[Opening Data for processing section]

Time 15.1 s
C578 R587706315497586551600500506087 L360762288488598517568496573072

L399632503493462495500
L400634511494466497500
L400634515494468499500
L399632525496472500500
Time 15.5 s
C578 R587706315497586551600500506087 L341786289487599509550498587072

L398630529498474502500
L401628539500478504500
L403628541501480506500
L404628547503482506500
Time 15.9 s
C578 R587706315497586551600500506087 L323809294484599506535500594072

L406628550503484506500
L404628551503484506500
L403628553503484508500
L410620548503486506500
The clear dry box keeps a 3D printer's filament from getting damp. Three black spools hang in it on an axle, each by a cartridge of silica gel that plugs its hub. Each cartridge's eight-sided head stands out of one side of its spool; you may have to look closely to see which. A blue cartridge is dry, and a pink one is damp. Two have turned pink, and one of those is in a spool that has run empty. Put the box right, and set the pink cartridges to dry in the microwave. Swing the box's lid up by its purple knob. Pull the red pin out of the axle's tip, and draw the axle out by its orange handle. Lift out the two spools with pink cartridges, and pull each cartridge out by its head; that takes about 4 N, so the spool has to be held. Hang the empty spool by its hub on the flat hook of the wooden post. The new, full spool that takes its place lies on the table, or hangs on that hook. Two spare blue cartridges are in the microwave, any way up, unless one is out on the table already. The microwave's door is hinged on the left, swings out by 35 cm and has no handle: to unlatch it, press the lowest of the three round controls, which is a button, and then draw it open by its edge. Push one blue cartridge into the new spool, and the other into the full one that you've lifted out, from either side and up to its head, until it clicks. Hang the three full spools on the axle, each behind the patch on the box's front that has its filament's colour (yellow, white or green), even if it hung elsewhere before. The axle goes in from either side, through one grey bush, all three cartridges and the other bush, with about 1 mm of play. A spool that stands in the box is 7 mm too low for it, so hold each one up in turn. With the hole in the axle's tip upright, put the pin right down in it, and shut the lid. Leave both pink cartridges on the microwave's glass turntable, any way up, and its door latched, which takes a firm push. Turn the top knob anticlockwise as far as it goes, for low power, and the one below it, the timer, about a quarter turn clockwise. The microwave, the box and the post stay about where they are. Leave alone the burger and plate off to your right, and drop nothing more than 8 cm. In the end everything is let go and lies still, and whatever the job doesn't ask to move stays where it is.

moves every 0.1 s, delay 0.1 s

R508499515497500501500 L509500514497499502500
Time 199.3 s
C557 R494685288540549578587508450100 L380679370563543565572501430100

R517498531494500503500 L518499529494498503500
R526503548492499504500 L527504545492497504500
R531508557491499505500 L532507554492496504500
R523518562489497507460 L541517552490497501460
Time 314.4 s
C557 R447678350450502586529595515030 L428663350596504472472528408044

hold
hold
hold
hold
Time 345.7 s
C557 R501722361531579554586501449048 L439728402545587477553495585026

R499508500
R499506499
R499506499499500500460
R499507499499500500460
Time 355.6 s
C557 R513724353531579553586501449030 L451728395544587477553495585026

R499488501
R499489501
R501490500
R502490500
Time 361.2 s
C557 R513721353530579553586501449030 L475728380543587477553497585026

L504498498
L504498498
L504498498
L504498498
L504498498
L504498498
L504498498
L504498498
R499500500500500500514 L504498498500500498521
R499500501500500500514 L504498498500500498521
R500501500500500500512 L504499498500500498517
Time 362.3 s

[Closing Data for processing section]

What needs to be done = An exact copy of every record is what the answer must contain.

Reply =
Time 15.1 s
C578 R587706315497586551600500506087 L360762288488598517568496573072

L399632503493462495500
L400634511494466497500
L400634515494468499500
L399632525496472500500
Time 15.5 s
C578 R587706315497586551600500506087 L341786289487599509550498587072

L398630529498474502500
L401628539500478504500
L403628541501480506500
L404628547503482506500
Time 15.9 s
C578 R587706315497586551600500506087 L323809294484599506535500594072

L406628550503484506500
L404628551503484506500
L403628553503484508500
L410620548503486506500
The clear dry box keeps a 3D printer's filament from getting damp. Three black spools hang in it on an axle, each by a cartridge of silica gel that plugs its hub. Each cartridge's eight-sided head stands out of one side of its spool; you may have to look closely to see which. A blue cartridge is dry, and a pink one is damp. Two have turned pink, and one of those is in a spool that has run empty. Put the box right, and set the pink cartridges to dry in the microwave. Swing the box's lid up by its purple knob. Pull the red pin out of the axle's tip, and draw the axle out by its orange handle. Lift out the two spools with pink cartridges, and pull each cartridge out by its head; that takes about 4 N, so the spool has to be held. Hang the empty spool by its hub on the flat hook of the wooden post. The new, full spool that takes its place lies on the table, or hangs on that hook. Two spare blue cartridges are in the microwave, any way up, unless one is out on the table already. The microwave's door is hinged on the left, swings out by 35 cm and has no handle: to unlatch it, press the lowest of the three round controls, which is a button, and then draw it open by its edge. Push one blue cartridge into the new spool, and the other into the full one that you've lifted out, from either side and up to its head, until it clicks. Hang the three full spools on the axle, each behind the patch on the box's front that has its filament's colour (yellow, white or green), even if it hung elsewhere before. The axle goes in from either side, through one grey bush, all three cartridges and the other bush, with about 1 mm of play. A spool that stands in the box is 7 mm too low for it, so hold each one up in turn. With the hole in the axle's tip upright, put the pin right down in it, and shut the lid. Leave both pink cartridges on the microwave's glass turntable, any way up, and its door latched, which takes a firm push. Turn the top knob anticlockwise as far as it goes, for low power, and the one below it, the timer, about a quarter turn clockwise. The microwave, the box and the post stay about where they are. Leave alone the burger and plate off to your right, and drop nothing more than 8 cm. In the end everything is let go and lies still, and whatever the job doesn't ask to move stays where it is.

moves every 0.1 s, delay 0.1 s

R508499515497500501500 L509500514497499502500
Time 199.3 s
C557 R494685288540549578587508450100 L380679370563543565572501430100

R517498531494500503500 L518499529494498503500
R526503548492499504500 L527504545492497504500
R531508557491499505500 L532507554492496504500
R523518562489497507460 L541517552490497501460
Time 314.4 s
C557 R447678350450502586529595515030 L428663350596504472472528408044

hold
hold
hold
hold
Time 345.7 s
C557 R501722361531579554586501449048 L439728402545587477553495585026

R499508500
R499506499
R499506499499500500460
R499507499499500500460
Time 355.6 s
C557 R513724353531579553586501449030 L451728395544587477553495585026

R499488501
R499489501
R501490500
R502490500
Time 361.2 s
C557 R513721353530579553586501449030 L475728380543587477553497585026

L504498498
L504498498
L504498498
L504498498
L504498498
L504498498
L504498498
L504498498
R499500500500500500514 L504498498500500498521
R499500501500500500514 L504498498500500498521
R500501500500500500512 L504499498500500498517
Time 362.3 s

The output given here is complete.